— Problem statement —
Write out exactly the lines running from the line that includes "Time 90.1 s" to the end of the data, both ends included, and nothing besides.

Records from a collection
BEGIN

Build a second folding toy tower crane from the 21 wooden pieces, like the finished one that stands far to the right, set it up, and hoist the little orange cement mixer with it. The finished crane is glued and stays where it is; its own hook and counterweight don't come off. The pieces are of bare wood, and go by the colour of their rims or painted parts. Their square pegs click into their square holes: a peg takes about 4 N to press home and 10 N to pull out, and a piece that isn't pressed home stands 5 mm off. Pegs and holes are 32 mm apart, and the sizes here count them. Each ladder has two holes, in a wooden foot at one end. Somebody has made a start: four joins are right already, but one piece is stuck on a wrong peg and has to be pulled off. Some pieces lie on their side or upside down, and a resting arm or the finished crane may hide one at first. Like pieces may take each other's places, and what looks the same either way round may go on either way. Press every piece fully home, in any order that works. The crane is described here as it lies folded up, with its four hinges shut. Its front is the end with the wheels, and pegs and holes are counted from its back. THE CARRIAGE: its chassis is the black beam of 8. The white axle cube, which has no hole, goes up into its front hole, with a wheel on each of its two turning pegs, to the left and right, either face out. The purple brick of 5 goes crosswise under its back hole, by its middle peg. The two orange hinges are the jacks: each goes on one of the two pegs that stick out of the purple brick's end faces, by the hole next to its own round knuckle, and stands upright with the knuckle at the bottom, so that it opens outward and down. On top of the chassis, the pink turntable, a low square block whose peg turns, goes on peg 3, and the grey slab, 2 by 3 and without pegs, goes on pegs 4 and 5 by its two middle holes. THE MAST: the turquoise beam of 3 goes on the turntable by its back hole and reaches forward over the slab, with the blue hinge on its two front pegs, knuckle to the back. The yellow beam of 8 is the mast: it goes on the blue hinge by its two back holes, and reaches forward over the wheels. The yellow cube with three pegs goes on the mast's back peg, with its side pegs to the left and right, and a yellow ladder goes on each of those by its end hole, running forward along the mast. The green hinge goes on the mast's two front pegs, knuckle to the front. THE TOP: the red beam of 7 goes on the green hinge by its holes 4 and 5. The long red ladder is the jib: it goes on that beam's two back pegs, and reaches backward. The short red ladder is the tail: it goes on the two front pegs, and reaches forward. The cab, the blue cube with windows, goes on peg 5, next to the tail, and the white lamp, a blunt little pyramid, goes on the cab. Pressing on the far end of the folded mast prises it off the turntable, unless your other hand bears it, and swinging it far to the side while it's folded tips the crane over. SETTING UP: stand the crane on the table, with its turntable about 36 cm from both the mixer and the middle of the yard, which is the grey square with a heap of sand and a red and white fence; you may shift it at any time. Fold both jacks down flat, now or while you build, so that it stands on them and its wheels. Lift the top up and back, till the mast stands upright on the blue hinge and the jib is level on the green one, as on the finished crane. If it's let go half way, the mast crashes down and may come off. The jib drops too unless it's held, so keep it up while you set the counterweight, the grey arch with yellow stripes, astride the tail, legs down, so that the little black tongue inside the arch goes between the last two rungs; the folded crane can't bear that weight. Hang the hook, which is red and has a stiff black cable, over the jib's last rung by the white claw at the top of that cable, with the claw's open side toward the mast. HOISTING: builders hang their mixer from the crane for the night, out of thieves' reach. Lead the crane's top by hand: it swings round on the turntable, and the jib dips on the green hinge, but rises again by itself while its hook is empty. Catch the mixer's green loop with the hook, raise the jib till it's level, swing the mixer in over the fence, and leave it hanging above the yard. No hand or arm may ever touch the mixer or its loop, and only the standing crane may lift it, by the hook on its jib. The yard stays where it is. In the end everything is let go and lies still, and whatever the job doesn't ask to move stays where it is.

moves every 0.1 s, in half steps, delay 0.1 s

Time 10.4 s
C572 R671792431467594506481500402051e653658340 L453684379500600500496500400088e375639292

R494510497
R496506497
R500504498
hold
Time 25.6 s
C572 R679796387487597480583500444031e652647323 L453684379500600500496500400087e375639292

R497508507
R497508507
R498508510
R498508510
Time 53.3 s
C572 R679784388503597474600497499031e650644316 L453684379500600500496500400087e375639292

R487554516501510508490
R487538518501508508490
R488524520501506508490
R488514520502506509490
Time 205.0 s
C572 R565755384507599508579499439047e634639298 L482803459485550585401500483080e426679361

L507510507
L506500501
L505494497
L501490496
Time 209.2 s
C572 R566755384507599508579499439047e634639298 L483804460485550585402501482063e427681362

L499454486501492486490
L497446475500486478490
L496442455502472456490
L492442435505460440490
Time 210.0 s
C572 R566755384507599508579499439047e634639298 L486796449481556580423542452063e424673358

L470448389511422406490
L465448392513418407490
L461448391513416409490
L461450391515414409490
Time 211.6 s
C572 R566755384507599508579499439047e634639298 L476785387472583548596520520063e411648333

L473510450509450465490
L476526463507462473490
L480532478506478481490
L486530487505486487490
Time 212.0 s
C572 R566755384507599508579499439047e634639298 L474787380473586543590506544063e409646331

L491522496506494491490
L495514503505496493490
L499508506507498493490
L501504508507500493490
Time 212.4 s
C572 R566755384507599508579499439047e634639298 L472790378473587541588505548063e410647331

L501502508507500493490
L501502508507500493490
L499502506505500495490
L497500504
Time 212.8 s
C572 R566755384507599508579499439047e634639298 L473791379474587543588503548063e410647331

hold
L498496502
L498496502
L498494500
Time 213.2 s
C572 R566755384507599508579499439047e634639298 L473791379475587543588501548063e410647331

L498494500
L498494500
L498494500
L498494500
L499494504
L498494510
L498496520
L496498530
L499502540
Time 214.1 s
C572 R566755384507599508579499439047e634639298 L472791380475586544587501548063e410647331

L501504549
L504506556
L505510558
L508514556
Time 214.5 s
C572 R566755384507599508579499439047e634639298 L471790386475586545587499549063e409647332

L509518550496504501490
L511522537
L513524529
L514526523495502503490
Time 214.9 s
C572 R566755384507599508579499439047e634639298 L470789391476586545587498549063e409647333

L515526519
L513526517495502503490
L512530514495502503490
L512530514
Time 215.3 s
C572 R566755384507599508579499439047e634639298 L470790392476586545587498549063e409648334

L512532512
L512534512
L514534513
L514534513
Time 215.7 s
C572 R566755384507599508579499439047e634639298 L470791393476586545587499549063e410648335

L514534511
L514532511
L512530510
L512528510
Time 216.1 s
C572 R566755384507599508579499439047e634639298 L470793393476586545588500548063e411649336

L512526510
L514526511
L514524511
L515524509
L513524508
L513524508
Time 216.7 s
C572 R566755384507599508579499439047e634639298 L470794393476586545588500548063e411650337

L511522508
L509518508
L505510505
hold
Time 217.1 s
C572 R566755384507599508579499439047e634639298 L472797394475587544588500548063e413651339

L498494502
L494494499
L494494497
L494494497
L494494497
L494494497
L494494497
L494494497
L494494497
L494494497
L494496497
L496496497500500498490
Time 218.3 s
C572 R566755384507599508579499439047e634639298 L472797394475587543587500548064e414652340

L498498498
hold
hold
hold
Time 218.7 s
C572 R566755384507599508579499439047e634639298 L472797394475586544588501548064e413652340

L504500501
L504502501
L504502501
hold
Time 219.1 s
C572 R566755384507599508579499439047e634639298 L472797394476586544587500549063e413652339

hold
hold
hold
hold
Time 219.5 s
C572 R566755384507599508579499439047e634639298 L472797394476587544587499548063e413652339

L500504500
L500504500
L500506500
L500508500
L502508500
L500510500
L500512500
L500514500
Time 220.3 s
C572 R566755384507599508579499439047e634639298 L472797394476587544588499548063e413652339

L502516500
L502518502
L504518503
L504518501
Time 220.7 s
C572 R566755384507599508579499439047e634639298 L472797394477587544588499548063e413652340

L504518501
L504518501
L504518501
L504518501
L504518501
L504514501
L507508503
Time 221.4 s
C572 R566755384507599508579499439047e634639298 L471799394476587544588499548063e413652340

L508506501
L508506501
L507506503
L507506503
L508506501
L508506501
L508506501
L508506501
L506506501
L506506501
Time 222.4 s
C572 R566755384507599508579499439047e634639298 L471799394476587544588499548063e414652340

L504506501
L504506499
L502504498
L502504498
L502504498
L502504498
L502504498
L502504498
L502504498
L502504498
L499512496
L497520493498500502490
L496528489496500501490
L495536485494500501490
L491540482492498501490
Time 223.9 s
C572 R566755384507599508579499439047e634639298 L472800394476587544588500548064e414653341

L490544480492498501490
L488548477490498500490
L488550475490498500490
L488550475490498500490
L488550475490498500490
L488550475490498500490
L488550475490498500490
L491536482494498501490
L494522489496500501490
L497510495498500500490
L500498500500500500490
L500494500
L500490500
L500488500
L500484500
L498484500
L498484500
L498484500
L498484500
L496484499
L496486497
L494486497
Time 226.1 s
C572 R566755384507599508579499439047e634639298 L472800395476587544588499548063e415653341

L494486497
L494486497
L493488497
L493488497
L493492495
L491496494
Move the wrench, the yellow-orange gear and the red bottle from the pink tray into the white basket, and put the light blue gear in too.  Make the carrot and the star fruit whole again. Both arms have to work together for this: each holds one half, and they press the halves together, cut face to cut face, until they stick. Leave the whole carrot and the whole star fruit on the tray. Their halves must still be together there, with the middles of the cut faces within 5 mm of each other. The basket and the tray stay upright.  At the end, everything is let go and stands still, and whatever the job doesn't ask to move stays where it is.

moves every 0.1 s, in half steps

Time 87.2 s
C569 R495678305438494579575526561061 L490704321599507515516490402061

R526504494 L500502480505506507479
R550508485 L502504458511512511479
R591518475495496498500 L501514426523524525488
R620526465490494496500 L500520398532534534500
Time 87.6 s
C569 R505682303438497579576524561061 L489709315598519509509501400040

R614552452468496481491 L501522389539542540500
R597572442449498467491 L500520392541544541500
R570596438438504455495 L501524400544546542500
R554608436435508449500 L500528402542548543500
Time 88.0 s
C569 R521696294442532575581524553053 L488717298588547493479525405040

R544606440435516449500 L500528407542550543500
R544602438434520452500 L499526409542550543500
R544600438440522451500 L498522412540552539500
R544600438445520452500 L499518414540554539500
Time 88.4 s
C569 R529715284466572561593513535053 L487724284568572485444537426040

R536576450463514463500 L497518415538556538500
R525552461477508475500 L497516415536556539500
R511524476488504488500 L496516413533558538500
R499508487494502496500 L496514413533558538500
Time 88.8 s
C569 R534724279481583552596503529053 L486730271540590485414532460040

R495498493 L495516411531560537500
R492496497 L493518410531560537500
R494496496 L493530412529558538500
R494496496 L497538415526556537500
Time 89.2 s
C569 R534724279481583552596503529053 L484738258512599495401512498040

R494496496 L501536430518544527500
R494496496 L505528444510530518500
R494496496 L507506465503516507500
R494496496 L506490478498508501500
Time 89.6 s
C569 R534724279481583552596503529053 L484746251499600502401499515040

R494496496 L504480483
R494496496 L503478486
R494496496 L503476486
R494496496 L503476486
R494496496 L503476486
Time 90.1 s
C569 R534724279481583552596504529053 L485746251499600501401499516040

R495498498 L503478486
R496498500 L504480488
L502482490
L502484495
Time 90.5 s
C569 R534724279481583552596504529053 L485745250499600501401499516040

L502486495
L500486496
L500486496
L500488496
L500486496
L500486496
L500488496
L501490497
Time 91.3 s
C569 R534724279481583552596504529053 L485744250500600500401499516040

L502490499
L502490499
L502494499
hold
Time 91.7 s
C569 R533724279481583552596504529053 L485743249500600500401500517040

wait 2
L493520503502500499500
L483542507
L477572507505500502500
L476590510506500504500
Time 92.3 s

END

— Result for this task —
Time 90.1 s
C569 R534724279481583552596504529053 L485746251499600501401499516040

R495498498 L503478486
R496498500 L504480488
L502482490
L502484495
Time 90.5 s
C569 R534724279481583552596504529053 L485745250499600501401499516040

L502486495
L500486496
L500486496
L500488496
L500486496
L500486496
L500488496
L501490497
Time 91.3 s
C569 R534724279481583552596504529053 L485744250500600500401499516040

L502490499
L502490499
L502494499
hold
Time 91.7 s
C569 R533724279481583552596504529053 L485743249500600500401500517040

wait 2
L493520503502500499500
L483542507
L477572507505500502500
L476590510506500504500
Time 92.3 s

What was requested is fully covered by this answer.